Çünkü, Erdoğan, Rûhanî ve Putin arasında yapılan bu Zirvenin tam öncesinde, Rusya ve Suriye savaş uçaklarının bombardımanları, Tahran Zirvesi’nin Türkiye’yi etkisiz hale getirmek için kullanıldığını ortaya koydu. Bombardımanın, o toplantının başladığı saatlerde de sürdürülmesi, Türkiye’ye bir kararlılık ve gövde gösterisi mahiyetinde idi. TC. Dışişleri Bakanlığı’nın psikolojik savaş stratejistleri, bu durumda toplantının devam etmemesi gerektiği şıkkını hatırlatabilirlerdi. (Ki, bu konuda çok umutlu olunmaması gerektiğine ve buZirve öncesinde, Rusya savaş uçaklarının İdlib’i bombardıman ve İran Sav. Bakanı’nın da İdlib civarındaki İran askerî birimlerini, -üstelik de alışılmışın dışında, askerî üniformasıyla- teftiş etmesinden maksadın, inisiyatif üstünlüğünün kendilerinde olduğunu hatırlatmak olduğuna, 6 Eylûl günü bu sütunda değinilmişti.)
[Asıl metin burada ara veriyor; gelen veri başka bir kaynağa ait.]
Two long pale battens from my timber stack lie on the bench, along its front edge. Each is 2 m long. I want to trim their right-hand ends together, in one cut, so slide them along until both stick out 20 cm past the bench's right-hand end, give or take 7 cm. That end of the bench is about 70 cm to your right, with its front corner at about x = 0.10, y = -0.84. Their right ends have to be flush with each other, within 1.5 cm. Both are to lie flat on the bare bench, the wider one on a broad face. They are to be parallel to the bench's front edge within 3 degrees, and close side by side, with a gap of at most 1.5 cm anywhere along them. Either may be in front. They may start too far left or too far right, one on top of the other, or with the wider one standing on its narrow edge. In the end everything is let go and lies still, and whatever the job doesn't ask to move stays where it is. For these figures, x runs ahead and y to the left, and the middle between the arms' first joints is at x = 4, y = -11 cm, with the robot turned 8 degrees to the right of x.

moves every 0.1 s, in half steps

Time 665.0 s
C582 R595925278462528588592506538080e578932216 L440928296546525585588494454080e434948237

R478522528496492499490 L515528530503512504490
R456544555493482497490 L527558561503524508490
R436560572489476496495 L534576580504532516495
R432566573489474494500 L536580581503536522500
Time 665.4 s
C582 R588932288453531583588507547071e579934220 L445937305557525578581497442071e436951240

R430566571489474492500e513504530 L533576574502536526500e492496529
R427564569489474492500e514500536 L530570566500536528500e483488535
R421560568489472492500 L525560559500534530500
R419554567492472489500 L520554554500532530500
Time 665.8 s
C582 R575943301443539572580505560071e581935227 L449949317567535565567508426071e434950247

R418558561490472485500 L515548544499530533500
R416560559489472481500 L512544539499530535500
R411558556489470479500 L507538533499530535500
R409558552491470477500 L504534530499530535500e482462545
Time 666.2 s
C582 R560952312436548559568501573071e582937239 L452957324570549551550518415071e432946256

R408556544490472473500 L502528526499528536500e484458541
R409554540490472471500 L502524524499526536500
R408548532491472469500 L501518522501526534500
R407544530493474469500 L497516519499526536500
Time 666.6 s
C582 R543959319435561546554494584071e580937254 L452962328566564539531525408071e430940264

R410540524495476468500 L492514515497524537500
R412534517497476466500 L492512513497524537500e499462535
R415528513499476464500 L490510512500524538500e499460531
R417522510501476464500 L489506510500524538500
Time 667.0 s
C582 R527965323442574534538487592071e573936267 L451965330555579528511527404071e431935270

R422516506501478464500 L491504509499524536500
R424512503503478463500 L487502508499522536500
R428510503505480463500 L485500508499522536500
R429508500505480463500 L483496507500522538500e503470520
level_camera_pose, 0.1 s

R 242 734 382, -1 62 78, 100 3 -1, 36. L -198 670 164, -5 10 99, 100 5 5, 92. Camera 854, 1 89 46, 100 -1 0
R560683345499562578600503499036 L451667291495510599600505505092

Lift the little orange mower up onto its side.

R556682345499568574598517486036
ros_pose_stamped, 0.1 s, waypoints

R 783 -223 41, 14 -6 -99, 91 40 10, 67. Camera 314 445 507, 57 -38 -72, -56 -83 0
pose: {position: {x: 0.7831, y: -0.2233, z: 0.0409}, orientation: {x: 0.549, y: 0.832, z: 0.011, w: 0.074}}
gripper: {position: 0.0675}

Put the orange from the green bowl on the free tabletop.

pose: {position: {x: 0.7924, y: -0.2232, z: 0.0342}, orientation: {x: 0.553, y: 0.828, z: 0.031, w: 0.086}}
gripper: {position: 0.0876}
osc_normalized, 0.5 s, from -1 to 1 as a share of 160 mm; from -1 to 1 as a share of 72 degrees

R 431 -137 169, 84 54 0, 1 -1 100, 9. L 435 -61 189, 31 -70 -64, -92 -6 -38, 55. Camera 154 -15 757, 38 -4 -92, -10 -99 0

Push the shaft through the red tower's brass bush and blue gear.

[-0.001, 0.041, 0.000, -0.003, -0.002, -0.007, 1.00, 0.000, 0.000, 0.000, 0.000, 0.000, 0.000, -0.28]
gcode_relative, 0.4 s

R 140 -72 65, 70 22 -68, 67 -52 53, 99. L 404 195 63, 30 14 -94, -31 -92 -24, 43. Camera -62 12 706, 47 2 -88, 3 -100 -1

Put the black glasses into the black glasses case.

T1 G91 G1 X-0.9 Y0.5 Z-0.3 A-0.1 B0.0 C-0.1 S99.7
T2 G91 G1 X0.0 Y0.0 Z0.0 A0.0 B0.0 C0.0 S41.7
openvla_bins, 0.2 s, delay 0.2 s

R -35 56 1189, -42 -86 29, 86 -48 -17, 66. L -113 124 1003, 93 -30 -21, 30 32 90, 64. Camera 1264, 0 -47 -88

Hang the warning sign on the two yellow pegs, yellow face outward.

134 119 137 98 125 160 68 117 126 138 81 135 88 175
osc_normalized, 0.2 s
Zirve’nin ‘Sonuç Bildirisi’ hazırlanırken, Tayyip Bey’in, İdlib’de bir ‘ateş-kes’ çağrısı yapılması yolundaki talebine Rusya veİran’ın aynı anda ‘Hayır!’ demesi ilginçtir. Putin tarafından ‘Türkiye Başkanı’nın teklifi keşke gerçekleşseydi, çok iyi olurdu. Ama, orada silah kullananlar bu masada yok, onlar için karar alamayız..’ şeklinde, diplomatik bir dille ipe un serilmesi ve arkasından da Rûhanî’nin, ‘Suriye’deki bütün terörist güçlerin yok edilmesi gerçekleşinceye kadar mücadeleye devam edileceği’nden söz etmesi, bu ikili arasında, Tayyip Bey’den gelecek böyle bir muhtemel talep karşısında, önceden ortak bir karşılık verilmesi yönünde anlaşma olduğunu göstermektedir. Halbuki, doğru söylemiş olsalardı, Suriye’nin geleceği hakkında karar verirken, terör örgütlerine karşı mücadele vermek adına, yüzbinlerce insanın hayatını söndüren ve milyonlarca insanın da perişan vaziyette, yerlerinden- yurtlarından kaçmasına zemin hazırlayan Suriye Baas rejiminin de, o masada olmadığı ve bir terör mekanizması olduğu gerçeği de hatırlanabilirdi. Bu iki ülke, âlemi kör yerine koyup, Suriye’de kendileri dışındaki herkesi gayrimeşru olarak niteliyorlar.
***
Bu olumsuzluğa rağmen, masada müzakere edenler arasında bulunmanın bir takım avantajları yine de vardı elbette.. Nitekim, Başkan Erdoğan’ın, ‘Türkiye’yi tehdit eden unsurlar yok olmadığı ve Suriye’nin toprak bütünlüğünün gerçek mânâda sağlanmadığı müddetçe, Türkiye’nin Suriye’den çıkmayacağını, bu konuda kesin kararlı olduğunu’ söylemesi ve ‘teröre karşı mücadele adı altında Suriye’de yapılanlara ortak olunmayacağı ve seyirci kalınmayacağı‘ hususunda bir kararlılık sergilemesi dikkat çekiciydi.
***
Bu arada, Amerikan Başkanı Trump, henüz birkaç ay önce Beşşar Esed için ‘Hayvan (Animal) ’ diye tweet attığı halde, şimdi, ‘Suriye Devlet Başkanı’ sıfatını kullanıyor ve ‘Suriye’yi kimin yöneteceğini belirlemek bizim işimiz değil..’ diyerek, Fırat’ın batısındaki Suriye’yi Rusya’ya bırakmış gibi gözüküyor. Çünkü, İsrail rejiminin güvenliği, Rusya güdümündeki Suriye’de daha bir garanti altında.. Bu yüzden, Esed’i diğer şıklara göre daha tercihe şayân görüyor. Esed’in -eski başkan Obama’ya, ‘İsrail’le anlaşması için yardımcı olunmasını’ yönünde mektup yazdığının açıklanması da bu tercihte etkili olmuşa benziyor. Fırat’ın doğusundaki Suriye ise, zâten Amerika’nın elinde..
***
Suriye’deki bu durumdan İran’ın da faydalanacağı umulurken, Amerikan tahakkümünün hâlâ da sürdüğü Irak’ta, -Basra’da sokağa çıkma yasağı ilanını bile gerektiren- İran karşıtı protesto eylemlerinin yakma ve tahriplere bile dönüşmesi ise, İran’a gösterilen bir sopa mahiyetinde..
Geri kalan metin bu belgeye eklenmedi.